As Vasconcelos explained: “I produced art for Versailles just as sculptors and artists did before me, and so my works are thought out and created specifically to take over and appropriate this space. Of course my work also represents something of a rupture, but the pieces presented adhere to this extravagant and excessive aesthetics” (Joana Vasconcelos in conversation with Rebecca Larmarche-Vadel, Exhibition Catalogue, Versailles, Château de Versailles, Joana Vasconcelos Versailles, 2012, p. 181).
The present work, Gardes, indeed represented a highly intelligent intervention in the monumental palace that was originally built for the French monarchy. With its imposing scale, the two marble lions have found a natural habitat in Versailles, where their undeniable presence is powerful but elegant. Majestically composed, the intricate patterns created by the contrast of the precious black Port Laurent marble and the artist’s signature white crochet, immediately captivates the viewer.
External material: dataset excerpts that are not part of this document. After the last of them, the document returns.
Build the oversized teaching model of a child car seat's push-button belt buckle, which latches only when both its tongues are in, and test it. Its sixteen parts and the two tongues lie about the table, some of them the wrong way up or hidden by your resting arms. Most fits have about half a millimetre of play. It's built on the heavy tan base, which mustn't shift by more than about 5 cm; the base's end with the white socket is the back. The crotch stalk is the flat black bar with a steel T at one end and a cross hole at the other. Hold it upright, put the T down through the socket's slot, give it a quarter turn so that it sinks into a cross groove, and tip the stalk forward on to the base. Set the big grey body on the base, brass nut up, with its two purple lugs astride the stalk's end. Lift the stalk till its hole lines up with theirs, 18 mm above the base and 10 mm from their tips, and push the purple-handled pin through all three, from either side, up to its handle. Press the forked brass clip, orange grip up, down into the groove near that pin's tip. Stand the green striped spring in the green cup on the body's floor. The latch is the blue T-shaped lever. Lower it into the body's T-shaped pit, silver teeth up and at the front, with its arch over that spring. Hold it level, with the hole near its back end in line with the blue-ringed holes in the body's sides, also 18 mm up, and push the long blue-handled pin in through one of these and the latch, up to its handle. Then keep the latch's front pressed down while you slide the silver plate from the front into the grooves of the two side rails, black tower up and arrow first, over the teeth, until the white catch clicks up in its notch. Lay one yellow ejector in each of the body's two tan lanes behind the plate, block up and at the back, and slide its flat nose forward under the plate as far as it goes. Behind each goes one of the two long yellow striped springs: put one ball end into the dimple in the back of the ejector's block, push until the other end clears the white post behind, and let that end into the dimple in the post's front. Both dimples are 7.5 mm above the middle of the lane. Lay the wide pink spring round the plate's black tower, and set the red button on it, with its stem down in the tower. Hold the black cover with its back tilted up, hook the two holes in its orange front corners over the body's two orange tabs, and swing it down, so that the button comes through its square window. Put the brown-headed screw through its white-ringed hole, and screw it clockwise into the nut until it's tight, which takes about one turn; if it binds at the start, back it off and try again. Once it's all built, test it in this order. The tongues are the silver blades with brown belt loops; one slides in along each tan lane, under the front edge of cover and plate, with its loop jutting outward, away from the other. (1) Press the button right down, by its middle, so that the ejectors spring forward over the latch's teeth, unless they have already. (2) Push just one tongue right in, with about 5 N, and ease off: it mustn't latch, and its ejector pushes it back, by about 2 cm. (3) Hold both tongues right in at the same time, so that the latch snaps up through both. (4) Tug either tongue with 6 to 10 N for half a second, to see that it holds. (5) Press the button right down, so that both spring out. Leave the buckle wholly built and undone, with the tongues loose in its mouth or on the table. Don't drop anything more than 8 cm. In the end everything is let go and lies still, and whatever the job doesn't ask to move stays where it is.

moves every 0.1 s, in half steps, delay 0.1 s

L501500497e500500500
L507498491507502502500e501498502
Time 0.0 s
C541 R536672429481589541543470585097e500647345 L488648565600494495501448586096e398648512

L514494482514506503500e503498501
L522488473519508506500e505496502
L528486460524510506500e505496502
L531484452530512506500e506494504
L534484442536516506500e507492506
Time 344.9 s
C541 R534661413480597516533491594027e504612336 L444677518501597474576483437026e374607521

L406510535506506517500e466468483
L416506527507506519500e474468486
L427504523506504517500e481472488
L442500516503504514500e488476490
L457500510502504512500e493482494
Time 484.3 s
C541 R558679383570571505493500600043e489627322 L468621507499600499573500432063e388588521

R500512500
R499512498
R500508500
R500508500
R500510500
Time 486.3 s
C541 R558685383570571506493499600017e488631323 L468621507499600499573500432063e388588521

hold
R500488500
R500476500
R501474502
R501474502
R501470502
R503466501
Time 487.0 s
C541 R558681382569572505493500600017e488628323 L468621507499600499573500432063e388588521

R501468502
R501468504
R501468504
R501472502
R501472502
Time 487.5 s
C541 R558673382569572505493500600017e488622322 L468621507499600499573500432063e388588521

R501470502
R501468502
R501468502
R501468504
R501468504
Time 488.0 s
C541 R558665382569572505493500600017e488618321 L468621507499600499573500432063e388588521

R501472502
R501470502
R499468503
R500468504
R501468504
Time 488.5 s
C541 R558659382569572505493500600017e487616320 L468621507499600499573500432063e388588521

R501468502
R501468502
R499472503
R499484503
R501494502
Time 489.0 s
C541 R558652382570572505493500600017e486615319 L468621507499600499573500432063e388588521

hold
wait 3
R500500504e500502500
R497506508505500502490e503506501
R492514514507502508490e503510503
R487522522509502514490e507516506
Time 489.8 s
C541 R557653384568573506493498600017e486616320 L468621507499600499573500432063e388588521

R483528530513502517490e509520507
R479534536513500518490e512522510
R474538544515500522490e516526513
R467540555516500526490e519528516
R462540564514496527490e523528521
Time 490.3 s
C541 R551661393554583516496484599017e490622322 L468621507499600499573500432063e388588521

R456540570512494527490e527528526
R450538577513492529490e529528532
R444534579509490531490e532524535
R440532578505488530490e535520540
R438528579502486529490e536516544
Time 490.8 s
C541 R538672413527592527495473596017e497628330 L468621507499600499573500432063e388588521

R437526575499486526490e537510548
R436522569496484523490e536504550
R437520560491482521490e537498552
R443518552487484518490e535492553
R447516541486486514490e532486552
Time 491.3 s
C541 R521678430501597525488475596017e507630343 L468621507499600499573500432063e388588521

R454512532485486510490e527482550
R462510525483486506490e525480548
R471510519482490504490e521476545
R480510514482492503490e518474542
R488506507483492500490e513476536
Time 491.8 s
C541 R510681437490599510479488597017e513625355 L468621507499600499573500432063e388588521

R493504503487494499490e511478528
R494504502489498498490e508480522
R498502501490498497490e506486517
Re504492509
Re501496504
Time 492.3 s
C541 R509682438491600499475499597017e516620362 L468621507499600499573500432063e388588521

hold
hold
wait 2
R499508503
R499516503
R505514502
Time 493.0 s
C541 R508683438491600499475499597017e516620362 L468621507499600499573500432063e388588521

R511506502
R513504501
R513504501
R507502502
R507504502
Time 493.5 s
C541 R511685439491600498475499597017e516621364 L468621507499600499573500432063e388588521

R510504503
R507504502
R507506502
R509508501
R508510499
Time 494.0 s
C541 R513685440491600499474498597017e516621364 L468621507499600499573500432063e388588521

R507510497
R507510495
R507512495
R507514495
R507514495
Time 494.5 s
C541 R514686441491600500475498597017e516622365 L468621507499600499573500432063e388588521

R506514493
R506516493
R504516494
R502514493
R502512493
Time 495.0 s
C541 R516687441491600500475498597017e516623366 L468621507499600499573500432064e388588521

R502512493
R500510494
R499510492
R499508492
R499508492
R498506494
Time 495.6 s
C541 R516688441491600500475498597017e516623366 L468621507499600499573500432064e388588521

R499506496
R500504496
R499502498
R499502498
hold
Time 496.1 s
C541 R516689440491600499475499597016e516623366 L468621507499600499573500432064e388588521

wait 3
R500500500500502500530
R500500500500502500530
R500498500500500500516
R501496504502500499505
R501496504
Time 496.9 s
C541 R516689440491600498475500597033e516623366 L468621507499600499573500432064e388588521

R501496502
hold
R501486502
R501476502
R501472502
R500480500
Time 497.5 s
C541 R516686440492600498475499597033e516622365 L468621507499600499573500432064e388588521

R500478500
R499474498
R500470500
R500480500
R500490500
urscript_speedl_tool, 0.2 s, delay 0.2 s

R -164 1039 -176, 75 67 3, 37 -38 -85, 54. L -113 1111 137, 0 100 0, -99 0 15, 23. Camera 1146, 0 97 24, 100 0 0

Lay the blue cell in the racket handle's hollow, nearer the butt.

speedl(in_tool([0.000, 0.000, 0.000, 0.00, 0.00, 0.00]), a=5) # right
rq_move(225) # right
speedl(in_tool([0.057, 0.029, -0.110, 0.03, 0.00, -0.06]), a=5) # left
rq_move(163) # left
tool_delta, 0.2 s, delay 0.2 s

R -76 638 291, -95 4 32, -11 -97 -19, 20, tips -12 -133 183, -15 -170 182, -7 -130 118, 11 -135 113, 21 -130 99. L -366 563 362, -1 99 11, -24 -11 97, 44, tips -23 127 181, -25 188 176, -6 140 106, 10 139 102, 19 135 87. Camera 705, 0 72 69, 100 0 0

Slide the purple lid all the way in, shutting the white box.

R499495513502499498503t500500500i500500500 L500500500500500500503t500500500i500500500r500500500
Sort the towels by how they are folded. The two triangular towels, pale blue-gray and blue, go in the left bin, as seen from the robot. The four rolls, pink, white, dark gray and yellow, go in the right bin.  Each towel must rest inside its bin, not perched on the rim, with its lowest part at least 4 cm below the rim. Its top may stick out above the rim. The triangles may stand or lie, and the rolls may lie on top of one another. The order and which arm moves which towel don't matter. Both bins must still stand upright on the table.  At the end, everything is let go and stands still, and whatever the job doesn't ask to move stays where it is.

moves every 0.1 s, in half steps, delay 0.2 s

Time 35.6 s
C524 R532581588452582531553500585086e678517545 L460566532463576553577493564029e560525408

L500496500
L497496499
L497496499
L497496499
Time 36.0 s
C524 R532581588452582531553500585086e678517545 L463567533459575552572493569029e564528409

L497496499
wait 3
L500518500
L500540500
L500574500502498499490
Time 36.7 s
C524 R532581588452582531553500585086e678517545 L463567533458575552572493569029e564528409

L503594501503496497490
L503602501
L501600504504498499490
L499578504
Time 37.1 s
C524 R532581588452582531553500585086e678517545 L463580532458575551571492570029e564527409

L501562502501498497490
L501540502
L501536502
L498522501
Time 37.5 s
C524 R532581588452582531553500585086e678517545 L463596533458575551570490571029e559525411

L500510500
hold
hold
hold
Their placement within the palace was carefully chosen by the artist, as they occupied the Salle des Gardes de la Reine – effectively guarding the queen outside of her room. This position is also highly politically charged, since this is where on the morning of 6 October 1789, the Queen’s guards gave their lives to protect Marie-Antoinette from the revolutionaries.
The impressive two sculptures have an equally powerful existence outside of the palace of Versailles. Although Gardes was conceived for the particular context of the Queen’s Guards Room, the work encapsulates many of the central tenets of Joana Vasconcelos’ celebrated oeuvre. Executed in marble, but covered with intricately laced crochet, the two sculptures undermine the forceful masculine symbolism of the lions, as their heroic appearance is covered with a layer of domestic materials.
Subverting their stately grandeur, Vasconcelos cleverly infuses the dominant male lions with female symbolism - and perhaps offers an alternative explanation of Marie-Antoinette’s famously lavish life-style: “lace is paradoxical in that it was used by Portugese women to fill the emptiness of their lives; it was the only means of expression available, the sole response to an absolutely passive social situation. Then, for many of them, textiles became a tool of emancipation, an instrument for exercising their intelligence by the back door” (Ibid. p. 184).
In her use of a material that is generally considered kitsch and not often discussed in an art context, Joana Vasconcelos not only undermines the hierarchical and patriarchal power structures of the court of Louis XIV, and by extension of contemporary society, but also of the economics of materiality and production. In the artist’s own words, “Versailles presents me with the opportunity of highlighting the dangers and limits of absolute power and its ideology” (Ibid. p. 182). Gardes is therefore an unquestionably significant work from Joana Vasconcelos’ inventive practice, which beautifully amalgamates formal, historical and political issues into two powerful and timeless sculptures.